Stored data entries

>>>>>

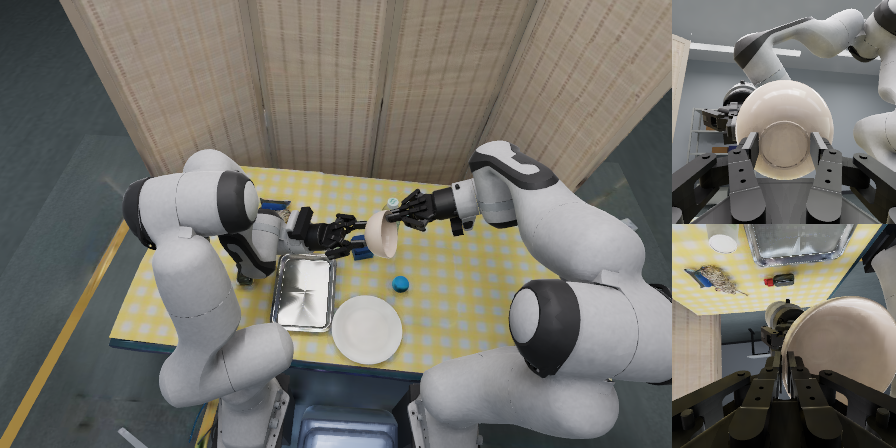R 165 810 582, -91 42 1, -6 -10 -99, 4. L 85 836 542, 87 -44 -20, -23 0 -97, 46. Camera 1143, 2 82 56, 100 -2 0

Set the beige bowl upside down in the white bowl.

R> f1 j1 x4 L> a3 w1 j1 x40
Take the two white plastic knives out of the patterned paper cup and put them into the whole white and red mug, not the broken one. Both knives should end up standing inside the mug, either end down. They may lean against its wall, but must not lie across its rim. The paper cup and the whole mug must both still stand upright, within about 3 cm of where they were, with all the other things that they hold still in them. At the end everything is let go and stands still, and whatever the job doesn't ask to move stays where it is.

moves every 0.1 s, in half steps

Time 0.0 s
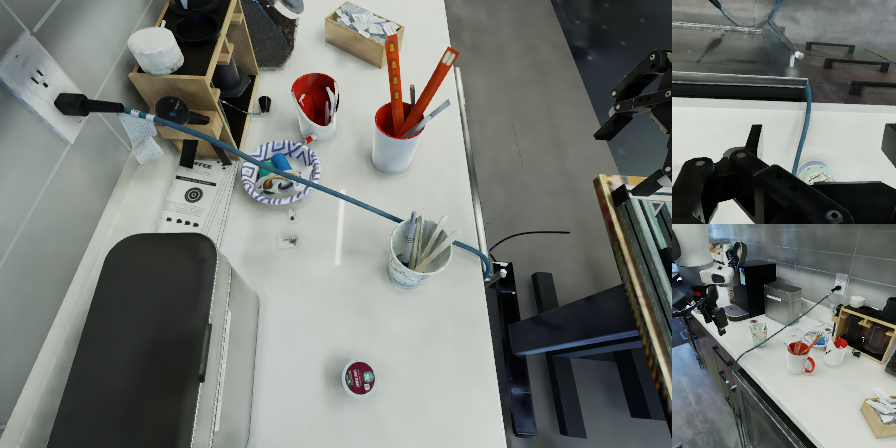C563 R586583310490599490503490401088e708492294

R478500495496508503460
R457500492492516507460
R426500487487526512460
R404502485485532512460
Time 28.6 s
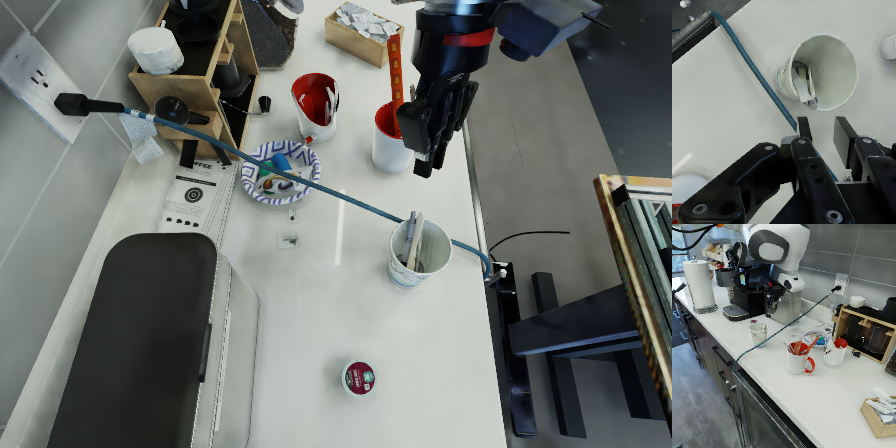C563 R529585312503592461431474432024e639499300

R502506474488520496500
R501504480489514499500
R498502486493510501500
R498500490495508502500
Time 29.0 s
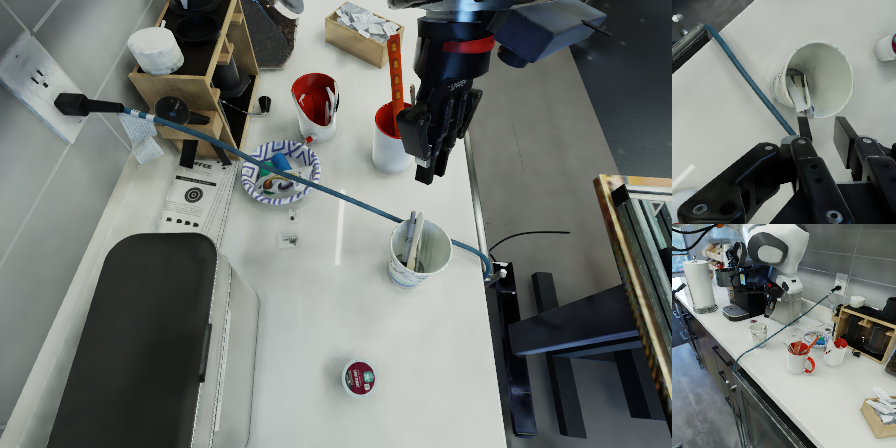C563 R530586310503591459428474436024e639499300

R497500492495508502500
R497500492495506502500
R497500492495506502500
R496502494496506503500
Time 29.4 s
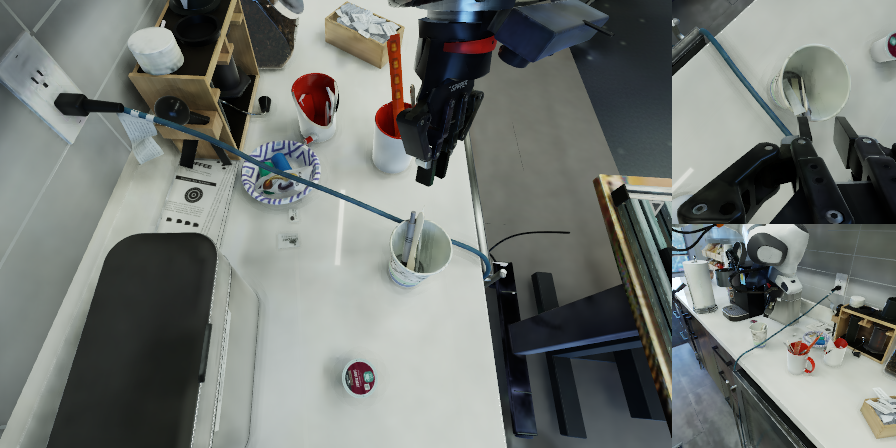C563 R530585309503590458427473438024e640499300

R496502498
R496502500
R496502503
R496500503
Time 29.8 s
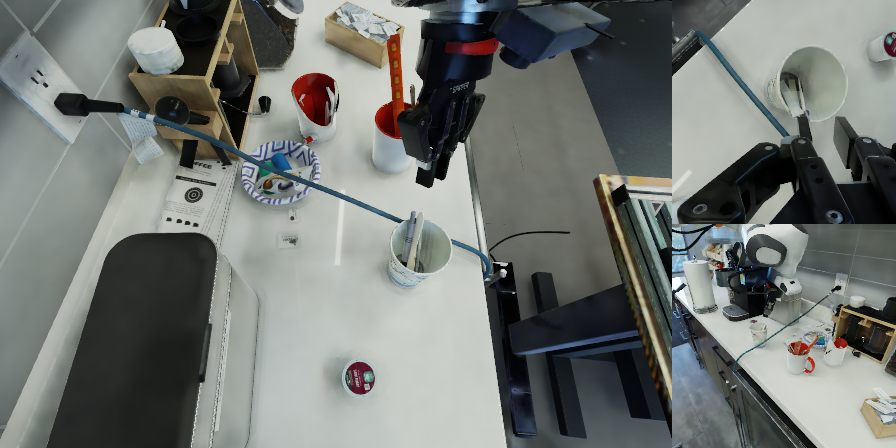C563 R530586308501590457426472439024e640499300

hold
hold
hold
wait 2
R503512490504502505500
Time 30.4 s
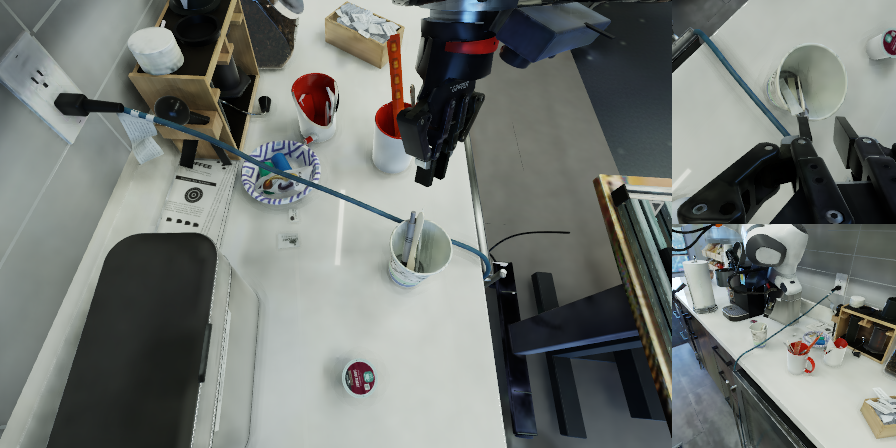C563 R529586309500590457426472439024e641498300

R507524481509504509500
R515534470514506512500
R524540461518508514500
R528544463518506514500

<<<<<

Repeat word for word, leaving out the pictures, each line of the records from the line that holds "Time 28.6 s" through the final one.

Time 28.6 s
C563 R529585312503592461431474432024e639499300

R502506474488520496500
R501504480489514499500
R498502486493510501500
R498500490495508502500
Time 29.0 s
C563 R530586310503591459428474436024e639499300

R497500492495508502500
R497500492495506502500
R497500492495506502500
R496502494496506503500
Time 29.4 s
C563 R530585309503590458427473438024e640499300

R496502498
R496502500
R496502503
R496500503
Time 29.8 s
C563 R530586308501590457426472439024e640499300

hold
hold
hold
wait 2
R503512490504502505500
Time 30.4 s
C563 R529586309500590457426472439024e641498300

R507524481509504509500
R515534470514506512500
R524540461518508514500
R528544463518506514500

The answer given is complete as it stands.